La Convention-cadre des Nations unies sur les changements climatiques (CCNUCC), qui a annulé toutes ses réunions physiques pendant deux mois, décidera par ailleurs début avril de maintenir ou non les négociations climatiques intermédiaires prévues début juin à Bonn, en Allemagne.
S’interroger sur les causes
Le secrétariat exécutif de l’Union internationale pour la conservation de la nature (UICN), dont le congrès mondial devait se tenir en juin et constituer un temps fort de mobilisation de tous les acteurs avant la COP15, a également demandé un report de cet événement. La France, pays hôte de ce rassemblement, doit maintenant se prononcer sur son maintien. « En plus des délégations, il est prévu que le congrès soit ouvert pour la première fois au grand public, et environ 100 000 visiteurs sont attendus », précise Sébastien Moncorps, directeur du comité français de l’UICN.

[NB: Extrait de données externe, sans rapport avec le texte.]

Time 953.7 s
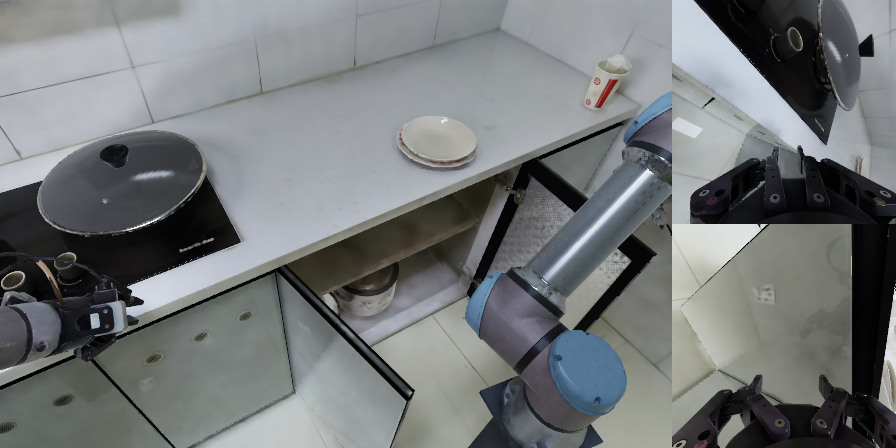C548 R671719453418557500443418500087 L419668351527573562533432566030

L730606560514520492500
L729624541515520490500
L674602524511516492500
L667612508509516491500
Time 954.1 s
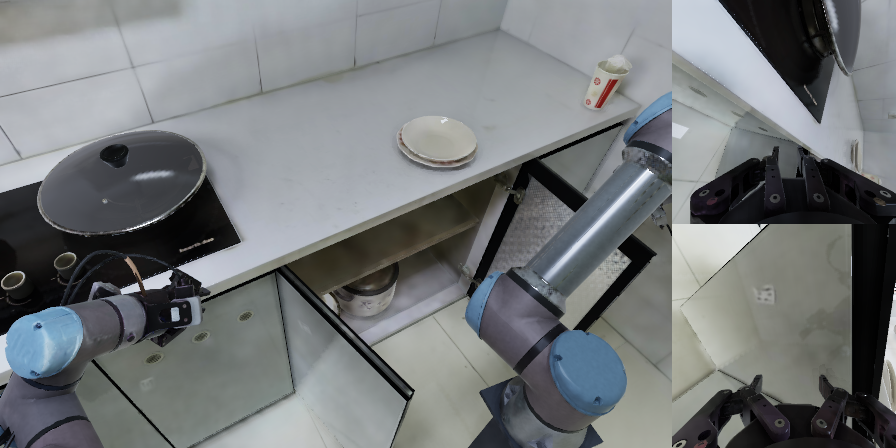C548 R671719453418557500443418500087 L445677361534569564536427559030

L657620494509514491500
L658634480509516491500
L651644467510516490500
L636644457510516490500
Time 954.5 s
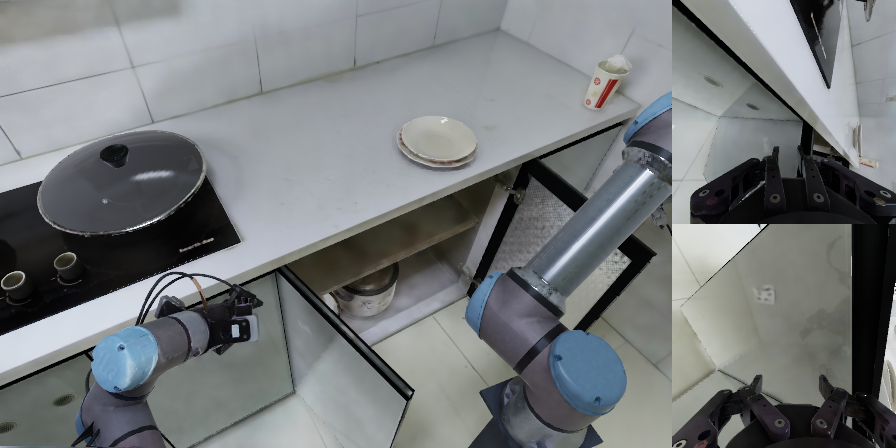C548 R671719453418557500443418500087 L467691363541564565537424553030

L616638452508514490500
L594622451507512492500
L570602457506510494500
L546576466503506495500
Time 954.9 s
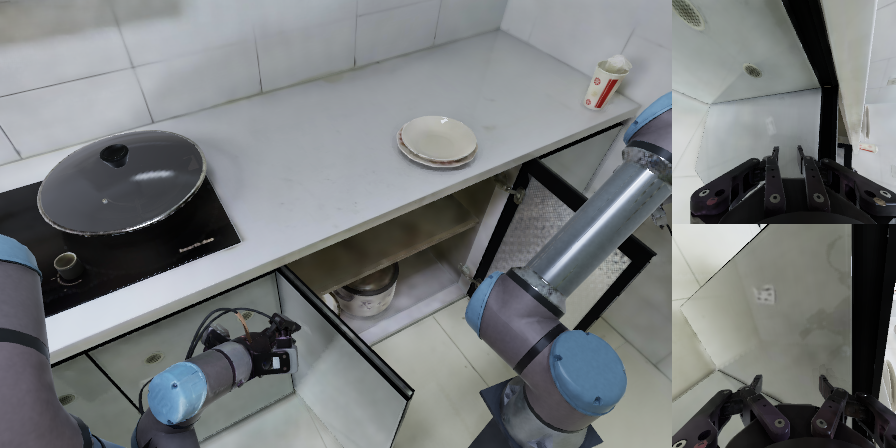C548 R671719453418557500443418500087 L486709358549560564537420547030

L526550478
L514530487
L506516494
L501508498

La conférence des Nations unies sur les océans, prévue en juin à Lisbonne et visant à soutenir les utilisations durables des océans, des mers et des ressources marines, est d’ores et déjà repoussée.
Craintes pour l’Afrique
Pour l’instant, aucune date n’a pu être fixée pour ces rendez-vous. A quelle échéance ces grands événements, qui rassemblent jusqu’à des dizaines de milliers de délégués et d’observateurs de quelque 200 pays, pourront-ils de nouveau se tenir ? « On peut deviner que des continents tels que l’Afrique vont être touchés après l’Europe et il est possible qu’ils mettent plus longtemps à venir à bout de la pandémie, précise Yann Wehrling, ambassadeur de la France pour la biodiversité. Or, on ne peut pas faire de réunions internationales sans l’Afrique. »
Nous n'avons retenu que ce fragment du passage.